Logistic Regression

Motivation

Note: In this notebook, we will treat $y_i$ as a binary variable that can take on only the values 1 or 0.

In a linear probability model, the relationship between the predictors and the probability of the binary outcome is assumed to be linear. However, one of the fundamental limitations of the linear probability model is that it can predict probabilities that fall outside the logical bounds of 0 and 1. This happens because, in a linear model, the estimated probability is a linear function of the predictors, and there's nothing inherent in the linear formulation to restrict the predicted probability to lie between 0 and 1.

This limitation can lead to nonsensical predictions in practical applications. For instance, with a sufficiently large positive or negative predictor value, the linear model might predict a probability greater than 1 or less than 0, which is not meaningful in a probabilistic context. Such predictions defy the basic principles of probability and can significantly impair the interpretability and usefulness of the model.
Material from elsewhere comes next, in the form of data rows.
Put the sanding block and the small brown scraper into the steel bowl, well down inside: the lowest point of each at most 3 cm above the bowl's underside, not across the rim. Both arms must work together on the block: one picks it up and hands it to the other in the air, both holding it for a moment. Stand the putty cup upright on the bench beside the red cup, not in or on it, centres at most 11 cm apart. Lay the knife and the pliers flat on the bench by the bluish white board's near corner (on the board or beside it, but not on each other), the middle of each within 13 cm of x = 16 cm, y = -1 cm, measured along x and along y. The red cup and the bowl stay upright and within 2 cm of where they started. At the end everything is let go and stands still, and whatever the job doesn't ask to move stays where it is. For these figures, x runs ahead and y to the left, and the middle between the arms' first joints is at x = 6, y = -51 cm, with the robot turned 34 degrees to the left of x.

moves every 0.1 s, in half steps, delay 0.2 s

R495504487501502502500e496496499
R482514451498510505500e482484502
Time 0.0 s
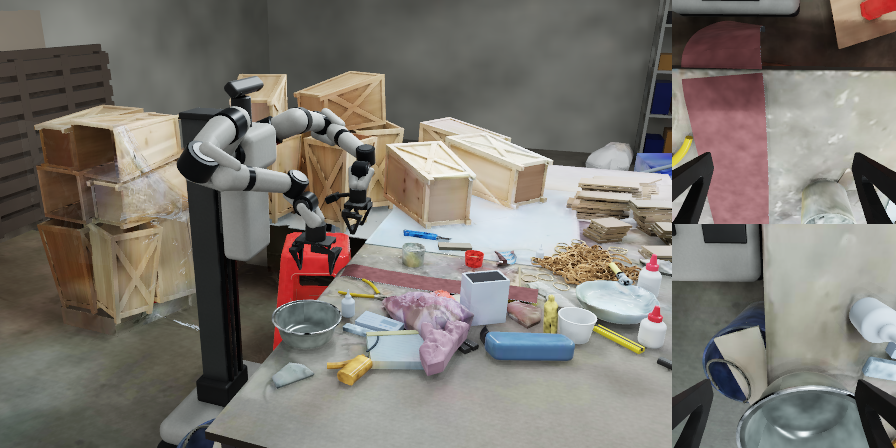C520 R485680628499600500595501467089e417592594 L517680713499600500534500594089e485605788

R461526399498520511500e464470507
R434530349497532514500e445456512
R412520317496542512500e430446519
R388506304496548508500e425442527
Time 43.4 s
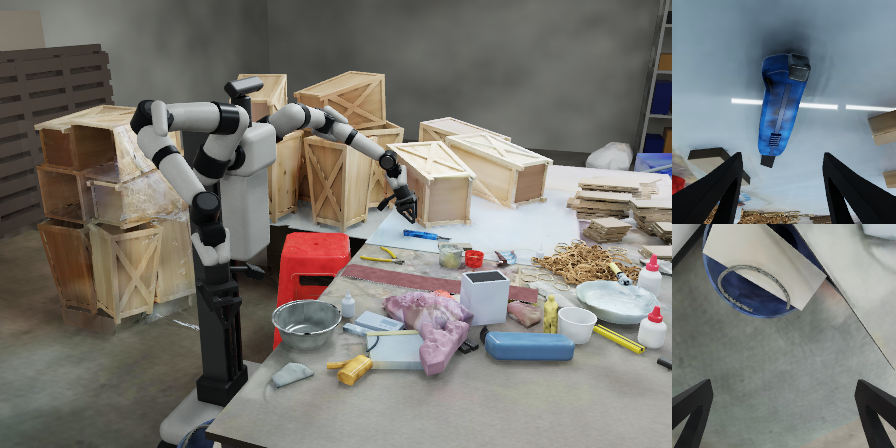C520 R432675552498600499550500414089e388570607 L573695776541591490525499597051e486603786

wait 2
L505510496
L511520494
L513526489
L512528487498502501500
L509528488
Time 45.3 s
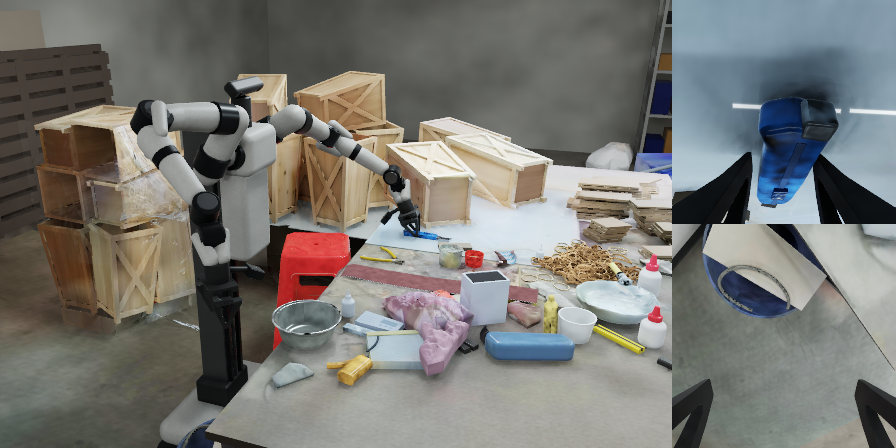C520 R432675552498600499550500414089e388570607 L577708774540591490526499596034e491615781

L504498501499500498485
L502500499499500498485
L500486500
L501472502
Logistic regression, on the other hand, overcomes this limitation by using a logistic function to model the probability. The logistic function takes any input from the linear combination of predictors and transforms it into a value between 0 and 1. This transformation ensures that the model's outputs are sensible probabilities, regardless of the values of the predictors. Thus, logistic regression is inherently more suitable for modeling probabilities, as it respects the probabilistic boundaries and provides more reliable and interpretable results in scenarios where the dependent variable is binary.

Random Utility Basis

Consider the following dataset as an illustration:

	inlf	nwifeinc	educ	exper	expersq	age	kidslt6	kidsge6	Utility
0	1	10.9101	12	14	196	32	1	0	$U_L>U_H$
1	1	19.5	12	5	25	30	0	2	$U_L>U_H$
2	1	12.0399	12	15	225	35	1	3	$U_L>U_H$
3	1	6.8	12	6	36	34	0	3	$U_L>U_H$
4	1	20.1001	14	7	49	31	1	2	$U_L>U_H$
5	1	9.85905	12	33	1089	54	0	0	$U_L>U_H$
...
749	0	10	12	14	196	31	2	3	$U_H>U_L$
750	0	9.952	12	4	16	43	0	0	$U_H>U_L$
751	0	24.984	12	15	225	60	0	0	$U_H>U_L$
752	0	28.363	9	12	144	39	0	3	$U_H>U_L$

Variables are defined as follows:

inlf: 1 if in lab force, 1975
nwifeinc: (faminc - wage*hours)/1000
educ: years of schooling
exper: actual labor mkt exper
expersq: exper^2
age: woman's age in yrs
kidslt6: # kids < 6 years
kidsge6: # kids 6-18
Utility: $U_L>U_H$ if 'inlf'==1. $U_H>U_L$ if 'inlf'==0
$U_H>U_L$ : Utility of staying at home is higher than the utility of labor

Utility model

$U_{iL} = \beta_0 + \beta_1\text{nwifeinc} + \beta_2 \text{educ} + \beta_3 \text{exper} + \beta_4 \text{expersq} + \beta_5 \text{age} + \beta_6 \text{kidslt6} + \beta_7 \text{kidsge6} + \varepsilon_{iL}$
$U_{iH} = \alpha_0 + \alpha_1\text{nwifeinc} + \alpha_2 \text{educ} + \alpha_3 \text{exper} + \alpha_4 \text{expersq} + \alpha_5 \text{age} + \alpha_6 \text{kidslt6} + \alpha_7 \text{kidsge6} + \varepsilon_{iH}$
Ques: Can we think that the above two equations are two different regressions? (Yes)
$U_{iL}-U_{iH}=(\beta_0-\alpha_0)+ (\beta_1-\alpha_1)\text{nwifeinc} + (\beta_2-\alpha_2) \text{educ} + (\beta_3-\alpha_3) \text{exper} + (\beta_4-\alpha_4) \text{expersq} + (\beta_5-\alpha_5) \text{age} + (\beta_6-\alpha_6) \text{kidslt6} + (\beta_7-\alpha_7) \text{kidsge6} + \varepsilon_{iL}-\varepsilon_{iH}=\bold{x_i'}\boldsymbol{\gamma} + u_i$
where

\bold{x_i}=\begin{bmatrix} \text{const}\\ \text{nwifeinc}\\ \text{educ}\\ \text{exper}\\ \text{expersq}\\ \text{age}\\ \text{kidslt6}\\ \text{kidsge6}\\ \end{bmatrix}, \boldsymbol{\gamma}=\begin{bmatrix} \beta_0-\alpha_0\\ \beta_1-\alpha_1\\ \beta_2-\alpha_2\\ \beta_3-\alpha_3\\ \beta_4-\alpha_4\\ \beta_5-\alpha_5\\ \beta_6-\alpha_6\\ \beta_7-\alpha_7\\ \end{bmatrix} \text{ and } u_i=\varepsilon_{iL}-\varepsilon_{iH}.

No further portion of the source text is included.